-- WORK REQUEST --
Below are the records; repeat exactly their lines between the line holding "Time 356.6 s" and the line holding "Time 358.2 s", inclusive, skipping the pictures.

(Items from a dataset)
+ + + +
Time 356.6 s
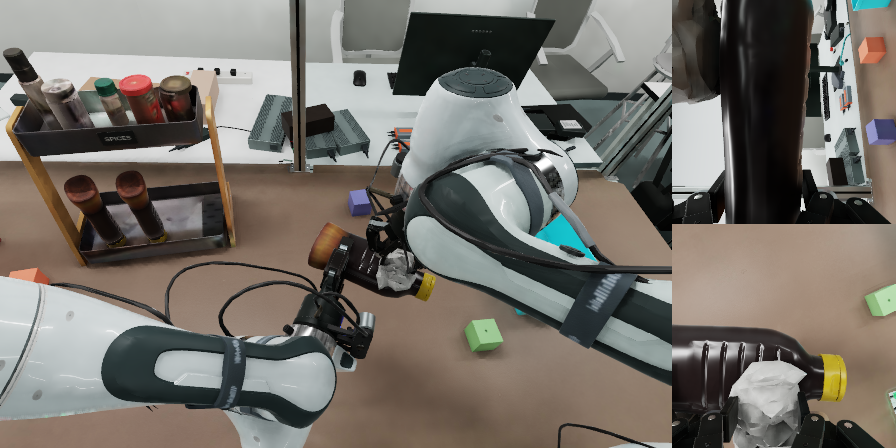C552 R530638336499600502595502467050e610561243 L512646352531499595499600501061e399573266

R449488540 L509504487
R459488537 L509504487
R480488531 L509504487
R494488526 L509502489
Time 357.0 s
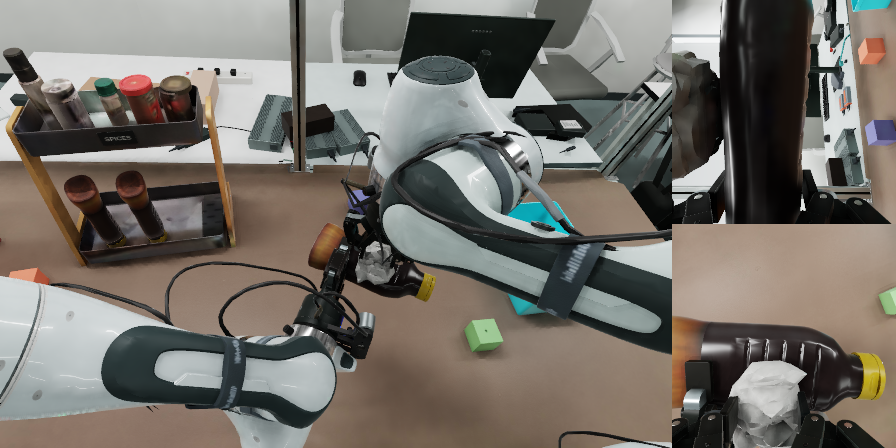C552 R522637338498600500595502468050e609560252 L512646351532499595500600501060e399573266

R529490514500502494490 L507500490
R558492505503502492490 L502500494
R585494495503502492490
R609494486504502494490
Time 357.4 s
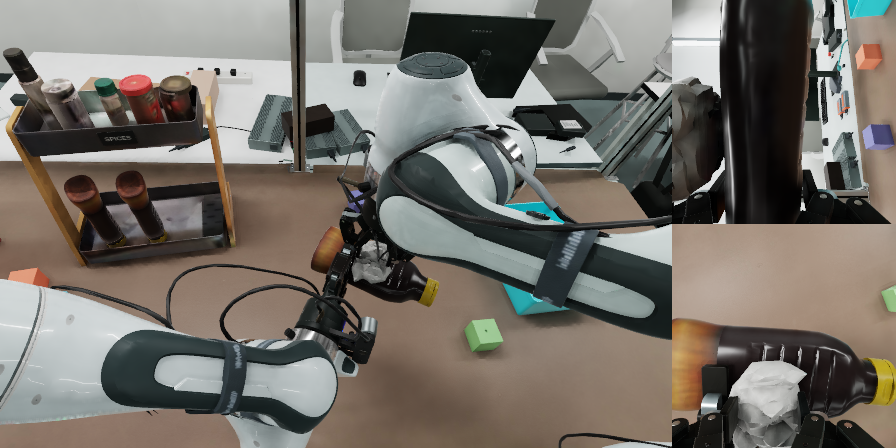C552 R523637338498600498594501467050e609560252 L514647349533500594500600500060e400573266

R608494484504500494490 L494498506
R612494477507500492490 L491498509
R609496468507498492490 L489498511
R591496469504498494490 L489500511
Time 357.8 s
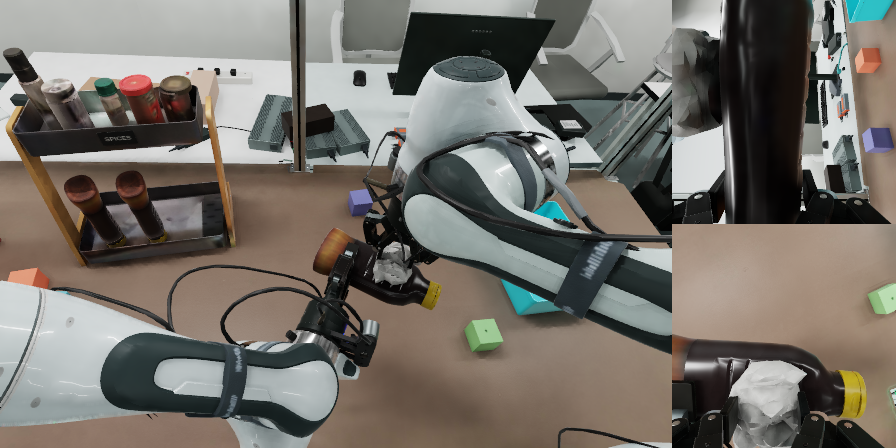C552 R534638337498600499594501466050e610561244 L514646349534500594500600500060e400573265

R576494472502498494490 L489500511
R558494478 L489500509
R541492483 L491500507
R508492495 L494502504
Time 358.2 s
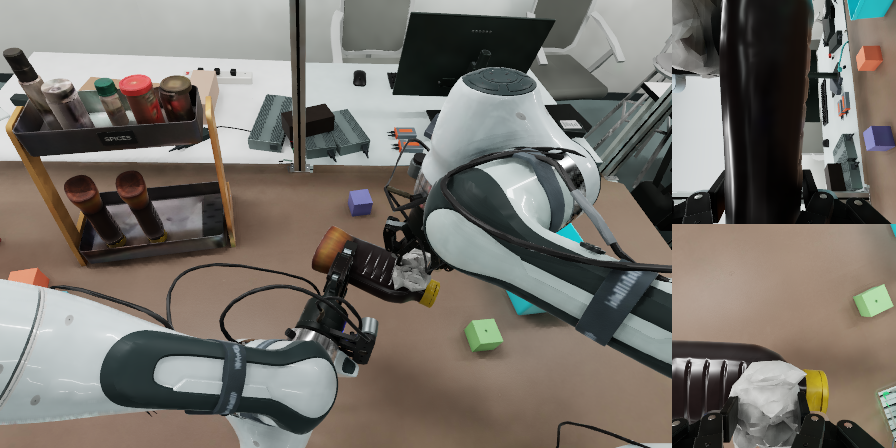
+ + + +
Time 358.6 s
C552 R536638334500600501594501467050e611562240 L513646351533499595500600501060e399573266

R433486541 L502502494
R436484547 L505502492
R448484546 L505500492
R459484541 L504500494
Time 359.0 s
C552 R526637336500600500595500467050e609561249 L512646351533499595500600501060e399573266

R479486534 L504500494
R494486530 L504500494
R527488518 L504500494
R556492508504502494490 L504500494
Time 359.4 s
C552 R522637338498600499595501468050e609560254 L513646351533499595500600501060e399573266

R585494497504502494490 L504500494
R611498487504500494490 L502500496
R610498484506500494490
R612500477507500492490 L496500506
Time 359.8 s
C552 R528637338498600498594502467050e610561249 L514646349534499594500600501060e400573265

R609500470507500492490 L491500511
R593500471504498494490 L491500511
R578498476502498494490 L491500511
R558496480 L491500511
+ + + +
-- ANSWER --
Time 356.6 s
C552 R530638336499600502595502467050e610561243 L512646352531499595499600501061e399573266

R449488540 L509504487
R459488537 L509504487
R480488531 L509504487
R494488526 L509502489
Time 357.0 s
C552 R522637338498600500595502468050e609560252 L512646351532499595500600501060e399573266

R529490514500502494490 L507500490
R558492505503502492490 L502500494
R585494495503502492490
R609494486504502494490
Time 357.4 s
C552 R523637338498600498594501467050e609560252 L514647349533500594500600500060e400573266

R608494484504500494490 L494498506
R612494477507500492490 L491498509
R609496468507498492490 L489498511
R591496469504498494490 L489500511
Time 357.8 s
C552 R534638337498600499594501466050e610561244 L514646349534500594500600500060e400573265

R576494472502498494490 L489500511
R558494478 L489500509
R541492483 L491500507
R508492495 L494502504
Time 358.2 s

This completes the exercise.